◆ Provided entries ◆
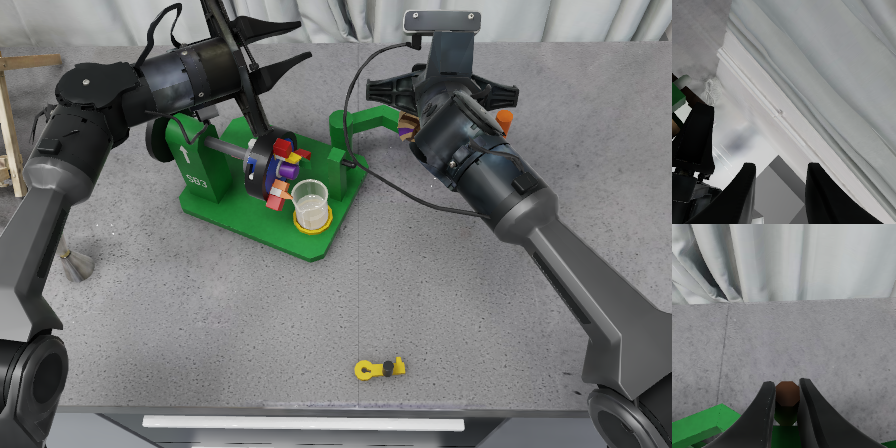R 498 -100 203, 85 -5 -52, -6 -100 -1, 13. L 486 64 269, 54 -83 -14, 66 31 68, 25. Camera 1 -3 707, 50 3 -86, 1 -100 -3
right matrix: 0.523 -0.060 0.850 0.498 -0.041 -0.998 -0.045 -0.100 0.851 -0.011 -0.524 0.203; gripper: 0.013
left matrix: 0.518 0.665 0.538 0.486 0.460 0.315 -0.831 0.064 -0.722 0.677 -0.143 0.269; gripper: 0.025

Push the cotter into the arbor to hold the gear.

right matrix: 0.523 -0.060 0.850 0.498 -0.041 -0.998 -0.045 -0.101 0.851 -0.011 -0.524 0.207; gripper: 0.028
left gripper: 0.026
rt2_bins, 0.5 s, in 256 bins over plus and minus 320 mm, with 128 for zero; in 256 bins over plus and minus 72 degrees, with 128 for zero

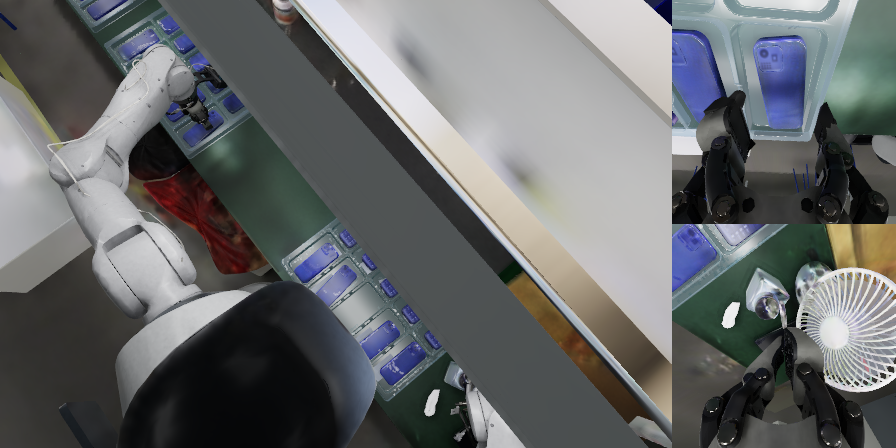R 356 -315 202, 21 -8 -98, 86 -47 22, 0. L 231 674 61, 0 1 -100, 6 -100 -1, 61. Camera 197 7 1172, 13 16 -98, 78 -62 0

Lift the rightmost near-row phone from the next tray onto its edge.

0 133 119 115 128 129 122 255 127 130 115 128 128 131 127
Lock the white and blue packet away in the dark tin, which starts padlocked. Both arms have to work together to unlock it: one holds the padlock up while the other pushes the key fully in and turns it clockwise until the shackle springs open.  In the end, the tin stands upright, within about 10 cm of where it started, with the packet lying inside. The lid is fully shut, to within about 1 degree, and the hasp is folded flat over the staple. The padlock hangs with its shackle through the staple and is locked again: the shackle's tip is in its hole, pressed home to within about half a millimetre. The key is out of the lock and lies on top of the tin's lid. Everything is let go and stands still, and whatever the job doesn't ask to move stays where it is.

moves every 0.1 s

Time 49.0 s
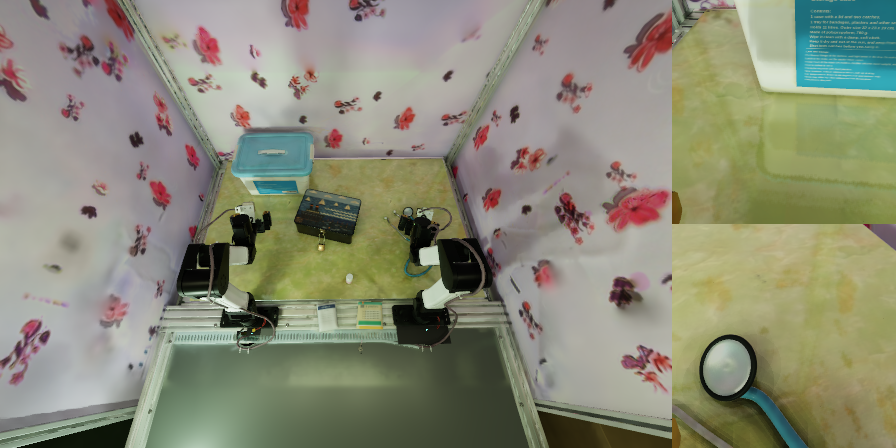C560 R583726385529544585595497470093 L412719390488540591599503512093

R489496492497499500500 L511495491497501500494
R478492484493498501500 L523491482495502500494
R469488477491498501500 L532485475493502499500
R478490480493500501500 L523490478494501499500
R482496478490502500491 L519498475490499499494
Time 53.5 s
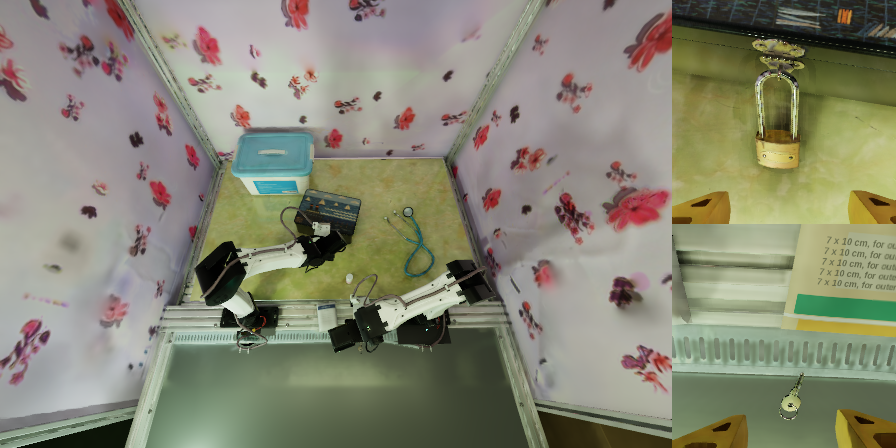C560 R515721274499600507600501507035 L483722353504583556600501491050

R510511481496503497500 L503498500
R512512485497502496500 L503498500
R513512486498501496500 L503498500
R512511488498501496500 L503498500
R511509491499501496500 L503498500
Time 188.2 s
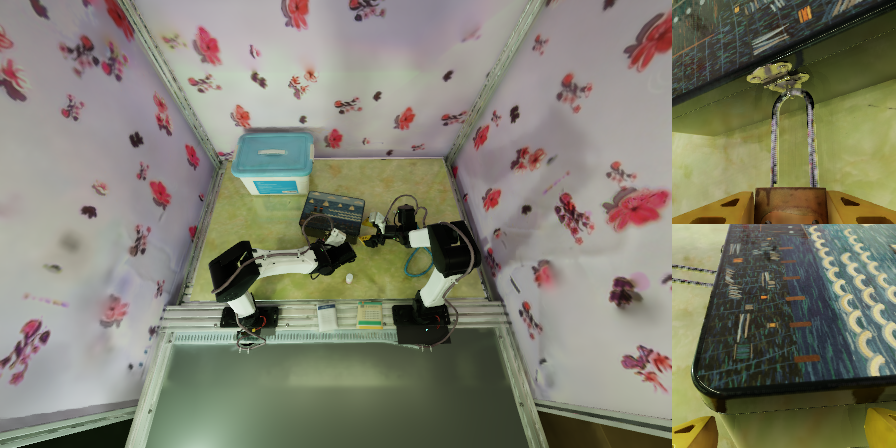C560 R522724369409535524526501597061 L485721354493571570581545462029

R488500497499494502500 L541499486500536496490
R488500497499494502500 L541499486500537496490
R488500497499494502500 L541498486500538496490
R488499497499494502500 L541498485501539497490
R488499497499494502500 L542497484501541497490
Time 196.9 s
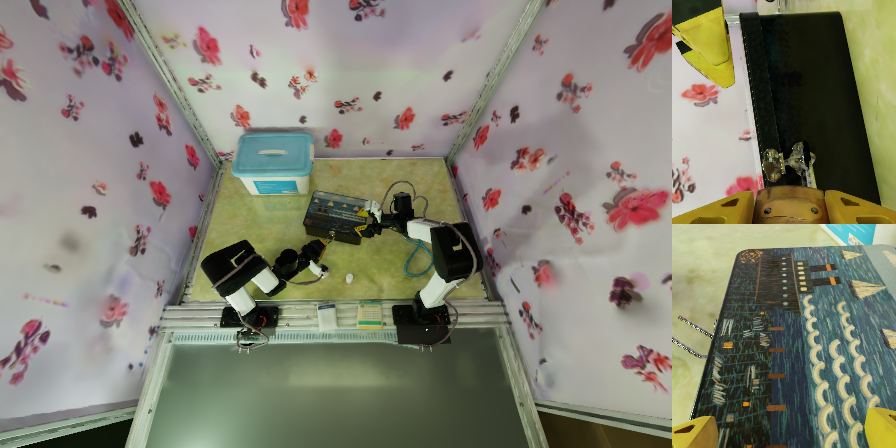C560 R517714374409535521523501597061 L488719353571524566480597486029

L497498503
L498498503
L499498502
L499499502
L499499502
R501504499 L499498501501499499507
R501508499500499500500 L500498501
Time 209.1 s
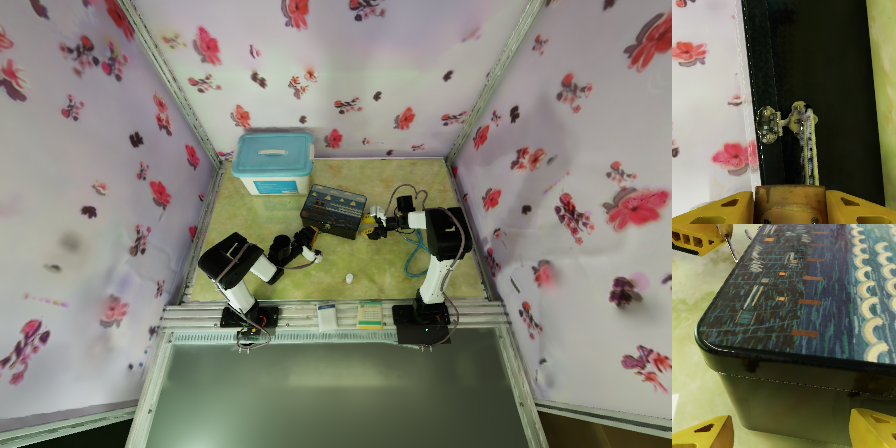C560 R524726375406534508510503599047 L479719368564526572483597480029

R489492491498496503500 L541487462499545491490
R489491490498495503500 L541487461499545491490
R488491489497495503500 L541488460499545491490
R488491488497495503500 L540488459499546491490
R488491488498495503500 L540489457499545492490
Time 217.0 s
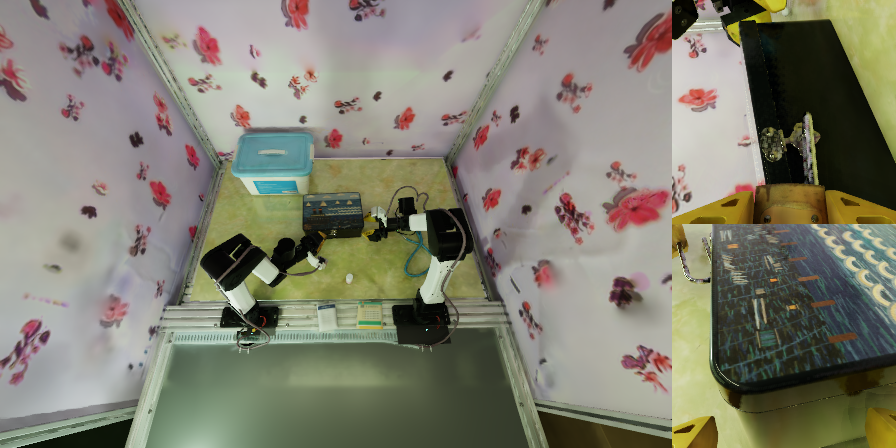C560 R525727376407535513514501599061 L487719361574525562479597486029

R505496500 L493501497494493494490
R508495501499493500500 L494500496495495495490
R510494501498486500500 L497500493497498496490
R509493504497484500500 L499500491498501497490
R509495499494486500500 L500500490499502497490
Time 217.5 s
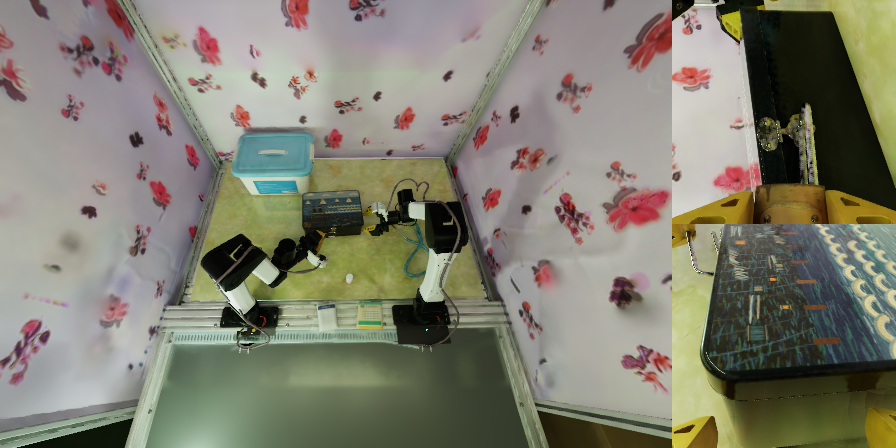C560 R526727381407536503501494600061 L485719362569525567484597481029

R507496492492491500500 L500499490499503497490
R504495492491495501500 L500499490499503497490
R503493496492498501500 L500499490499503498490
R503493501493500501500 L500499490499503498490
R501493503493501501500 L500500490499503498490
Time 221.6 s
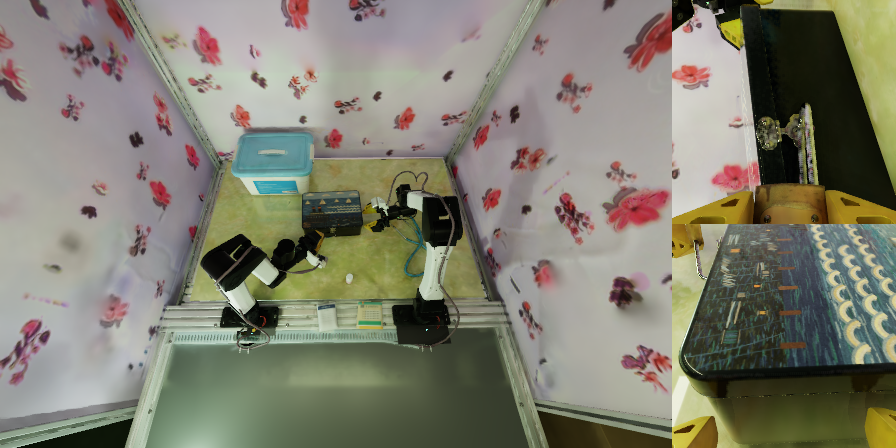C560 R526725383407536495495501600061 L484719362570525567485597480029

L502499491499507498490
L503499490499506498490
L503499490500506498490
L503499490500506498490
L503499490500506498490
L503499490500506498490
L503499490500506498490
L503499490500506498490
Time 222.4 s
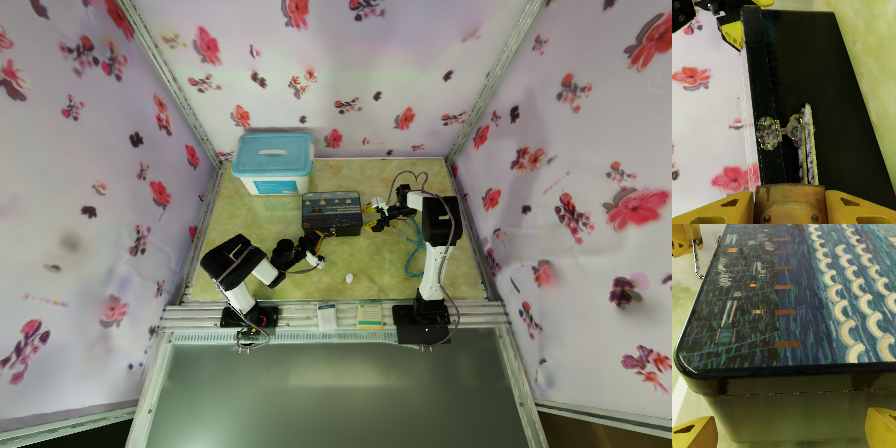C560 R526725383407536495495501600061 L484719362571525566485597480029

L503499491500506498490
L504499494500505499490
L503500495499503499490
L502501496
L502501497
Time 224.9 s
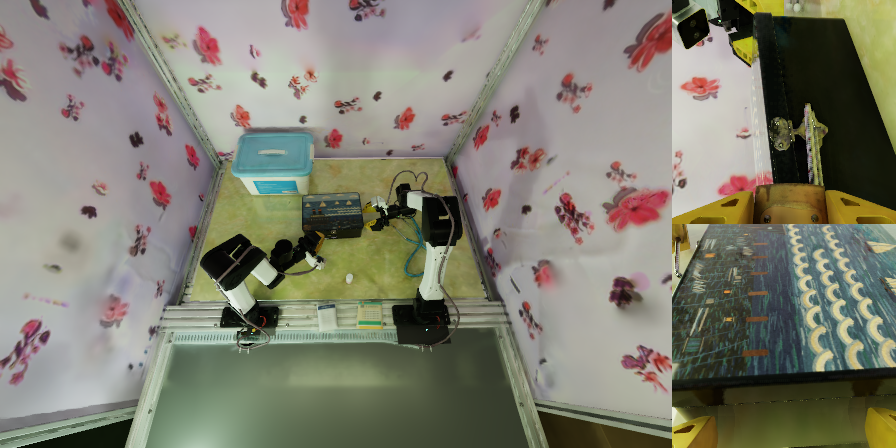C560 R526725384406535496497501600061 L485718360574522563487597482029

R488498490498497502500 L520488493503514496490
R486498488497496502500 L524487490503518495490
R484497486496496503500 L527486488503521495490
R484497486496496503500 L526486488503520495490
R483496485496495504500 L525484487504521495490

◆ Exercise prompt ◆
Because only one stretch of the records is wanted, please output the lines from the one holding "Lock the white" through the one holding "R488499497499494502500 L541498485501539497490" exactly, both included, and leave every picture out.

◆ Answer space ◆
Lock the white and blue packet away in the dark tin, which starts padlocked. Both arms have to work together to unlock it: one holds the padlock up while the other pushes the key fully in and turns it clockwise until the shackle springs open.  In the end, the tin stands upright, within about 10 cm of where it started, with the packet lying inside. The lid is fully shut, to within about 1 degree, and the hasp is folded flat over the staple. The padlock hangs with its shackle through the staple and is locked again: the shackle's tip is in its hole, pressed home to within about half a millimetre. The key is out of the lock and lies on top of the tin's lid. Everything is let go and stands still, and whatever the job doesn't ask to move stays where it is.

moves every 0.1 s

Time 49.0 s
C560 R583726385529544585595497470093 L412719390488540591599503512093

R489496492497499500500 L511495491497501500494
R478492484493498501500 L523491482495502500494
R469488477491498501500 L532485475493502499500
R478490480493500501500 L523490478494501499500
R482496478490502500491 L519498475490499499494
Time 53.5 s
C560 R515721274499600507600501507035 L483722353504583556600501491050

R510511481496503497500 L503498500
R512512485497502496500 L503498500
R513512486498501496500 L503498500
R512511488498501496500 L503498500
R511509491499501496500 L503498500
Time 188.2 s
C560 R522724369409535524526501597061 L485721354493571570581545462029

R488500497499494502500 L541499486500536496490
R488500497499494502500 L541499486500537496490
R488500497499494502500 L541498486500538496490
R488499497499494502500 L541498485501539497490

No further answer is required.